第六十九回 还求恕罪前倔后恭 阅读来书惊心动魄
话说天然和尚,到了这个地步,知道这两个客官是京中的大员,也吓得魂飞魄散,伏在地下叩响头,口中哀求说道:“小僧有眼无珠,语言冒犯,接待不恭,还求两位大人、大老爷格外开恩,宽其既往,小僧当从此革面洗心,不敢再以势利两字存在心中。若将小僧送往地方官衙门惩治,这勾引妇女的罪名,小僧是万万担当不起,而且小僧实在不敢存这恶念。今日实因王八老爷的家眷,在此饬令小僧招呼,小僧又碍于施主份上,不得不勉强周旋。还求二位大人、大老爷俯鉴小僧不得已的苦衷,法外施仁,不咎既往,小僧当办香顶礼,日祝二位大人老爷万代公侯,子孙昌盛。”
天然在里面跪,客堂外面这些和尚,见方丈如此,也就环跪下来哀求了一回。
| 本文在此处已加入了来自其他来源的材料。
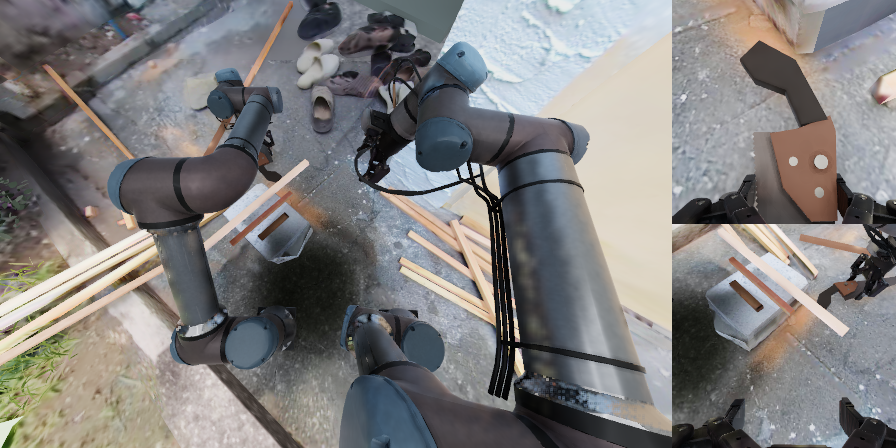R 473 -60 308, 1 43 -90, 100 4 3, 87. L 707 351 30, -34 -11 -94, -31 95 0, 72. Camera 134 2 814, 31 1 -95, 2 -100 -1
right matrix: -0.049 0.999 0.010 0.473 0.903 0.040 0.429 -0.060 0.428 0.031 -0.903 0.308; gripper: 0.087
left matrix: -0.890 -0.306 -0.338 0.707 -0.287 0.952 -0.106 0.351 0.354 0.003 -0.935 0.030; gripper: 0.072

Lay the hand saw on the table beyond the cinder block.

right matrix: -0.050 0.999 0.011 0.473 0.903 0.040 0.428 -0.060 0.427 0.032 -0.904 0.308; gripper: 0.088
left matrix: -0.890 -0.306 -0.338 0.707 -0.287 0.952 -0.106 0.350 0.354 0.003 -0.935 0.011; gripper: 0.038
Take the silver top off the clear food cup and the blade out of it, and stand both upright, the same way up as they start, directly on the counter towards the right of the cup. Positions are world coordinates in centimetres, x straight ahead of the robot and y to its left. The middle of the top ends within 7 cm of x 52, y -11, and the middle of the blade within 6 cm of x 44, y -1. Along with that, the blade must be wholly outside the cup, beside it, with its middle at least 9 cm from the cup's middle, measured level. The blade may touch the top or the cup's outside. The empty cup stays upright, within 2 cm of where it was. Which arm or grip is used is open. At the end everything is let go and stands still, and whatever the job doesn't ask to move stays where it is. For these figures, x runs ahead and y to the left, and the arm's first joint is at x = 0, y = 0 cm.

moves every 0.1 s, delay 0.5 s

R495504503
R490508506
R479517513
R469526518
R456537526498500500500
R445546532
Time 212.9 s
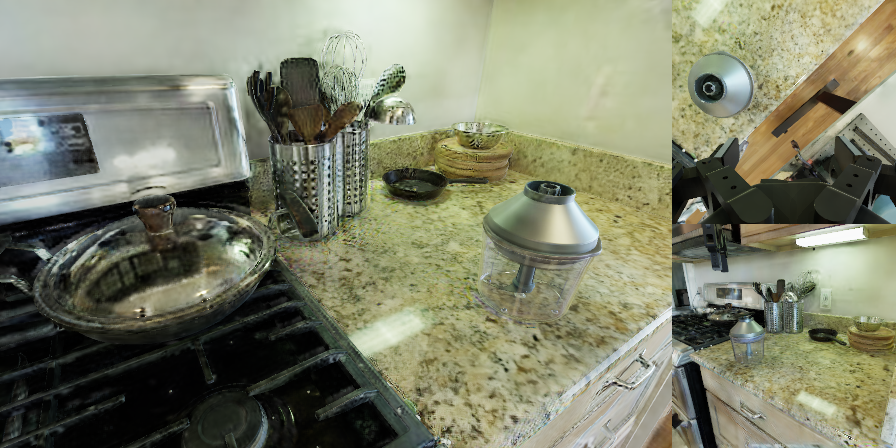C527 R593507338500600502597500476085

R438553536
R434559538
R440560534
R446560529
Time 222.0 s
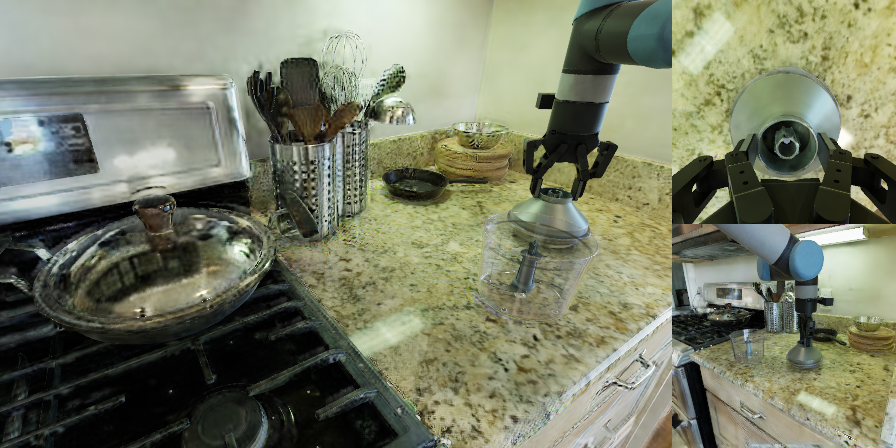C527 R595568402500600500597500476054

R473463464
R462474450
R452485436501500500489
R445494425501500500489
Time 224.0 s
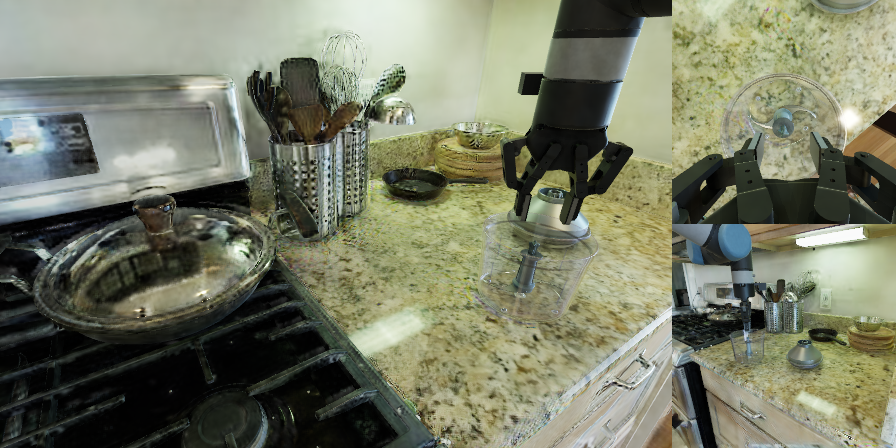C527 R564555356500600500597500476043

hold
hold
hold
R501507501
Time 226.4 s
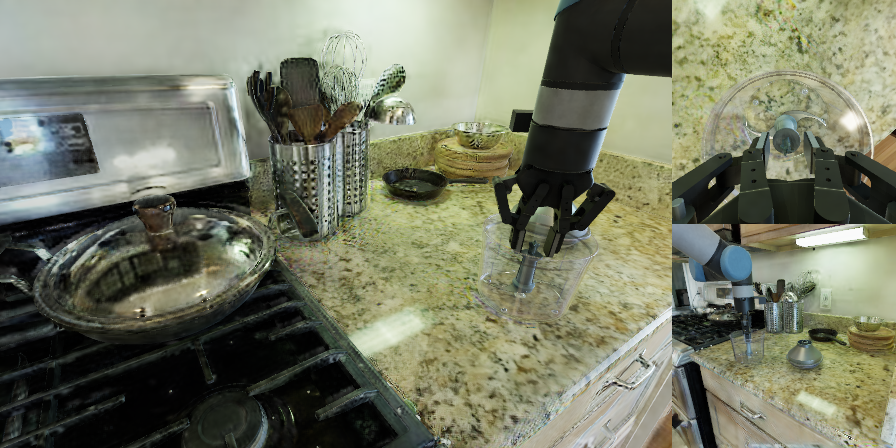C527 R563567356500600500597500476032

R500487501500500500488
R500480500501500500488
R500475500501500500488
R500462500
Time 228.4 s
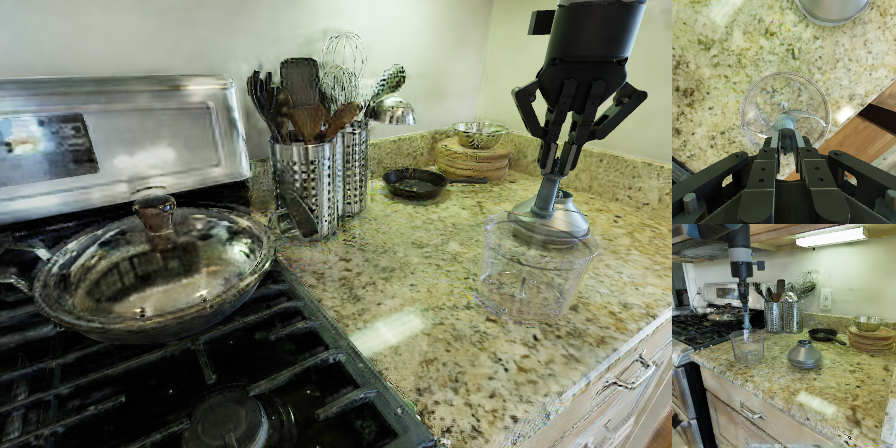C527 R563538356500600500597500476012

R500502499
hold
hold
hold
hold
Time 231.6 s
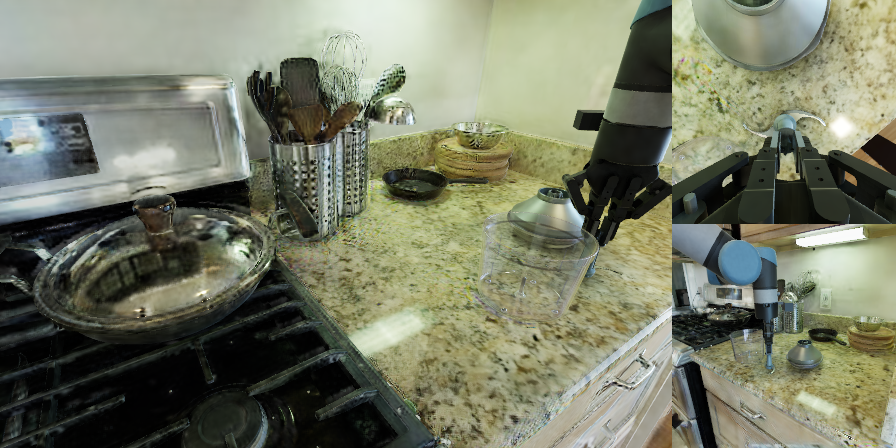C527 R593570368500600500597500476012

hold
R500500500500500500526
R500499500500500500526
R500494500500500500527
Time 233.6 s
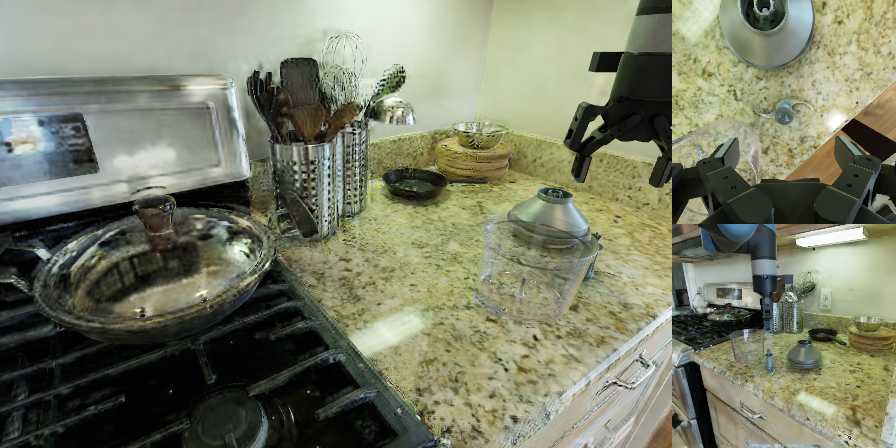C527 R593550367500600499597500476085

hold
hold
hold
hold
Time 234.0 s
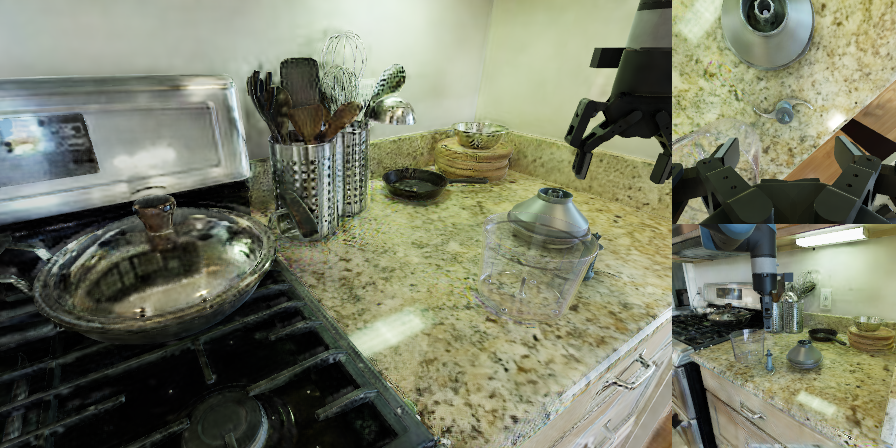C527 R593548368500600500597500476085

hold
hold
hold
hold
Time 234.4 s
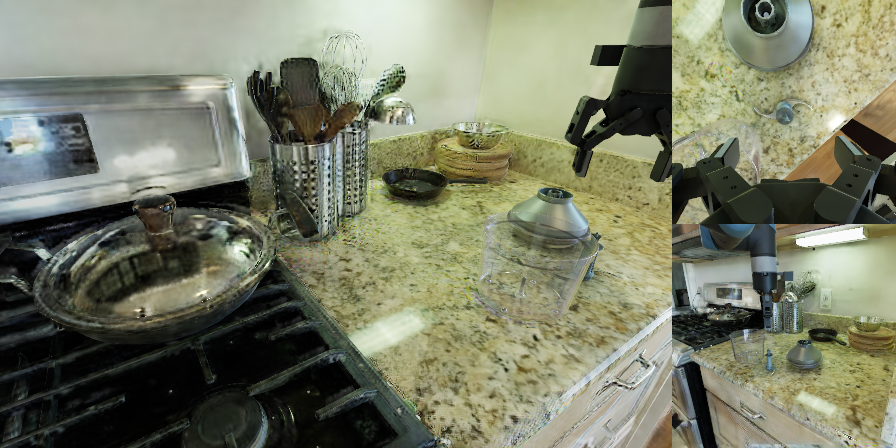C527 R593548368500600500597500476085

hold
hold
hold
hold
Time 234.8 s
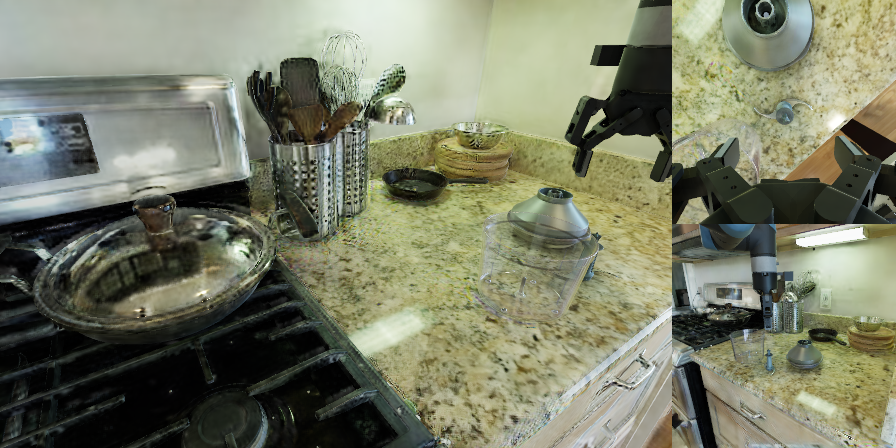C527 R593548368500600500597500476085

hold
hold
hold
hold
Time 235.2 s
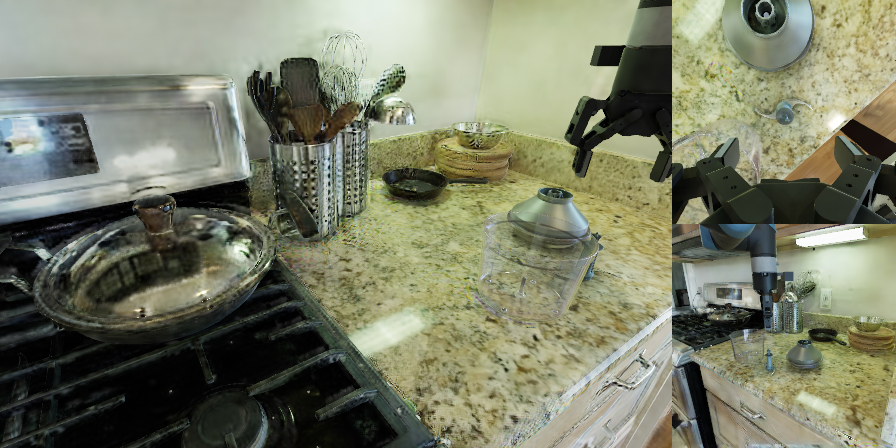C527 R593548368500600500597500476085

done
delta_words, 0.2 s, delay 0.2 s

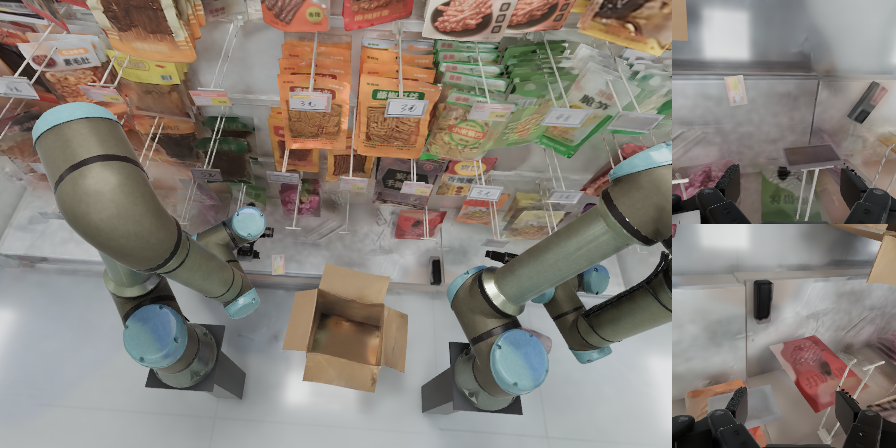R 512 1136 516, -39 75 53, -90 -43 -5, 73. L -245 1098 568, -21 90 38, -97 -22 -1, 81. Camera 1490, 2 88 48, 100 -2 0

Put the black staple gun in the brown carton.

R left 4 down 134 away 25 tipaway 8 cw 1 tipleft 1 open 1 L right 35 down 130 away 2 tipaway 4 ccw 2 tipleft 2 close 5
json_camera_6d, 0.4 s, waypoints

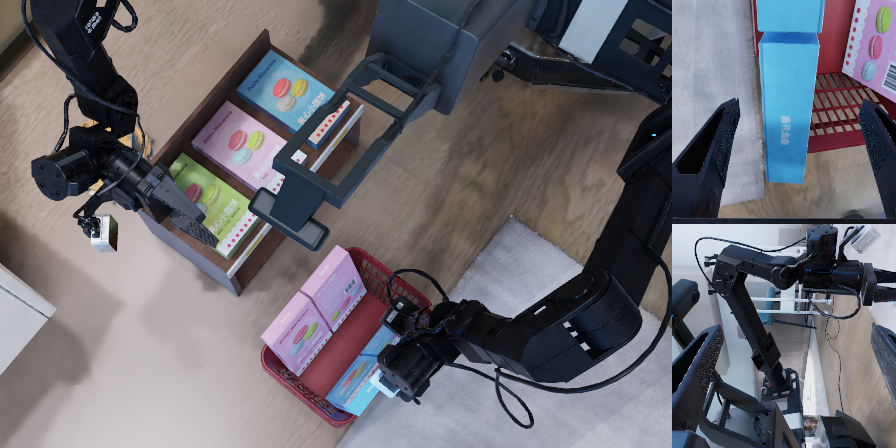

圣天子见了这样光景,倒也好笑,从前那种势利,现在又如此卑微,实在是山僧的本色。因暗想道:“他既然知罪,如此哀求,朕也不必与他较量了,就是他追随那班妇女,也是有他不得已的苦衷,他若不款待殷勤,又恐遭他施主之怪,只要他从此悔罪,也就算了。”心中想罢,也就问道:“你家从前的那个方丈,叫作了空,现在哪里去了?你可叫他前来见我,他见了我自然知道高某的来历。”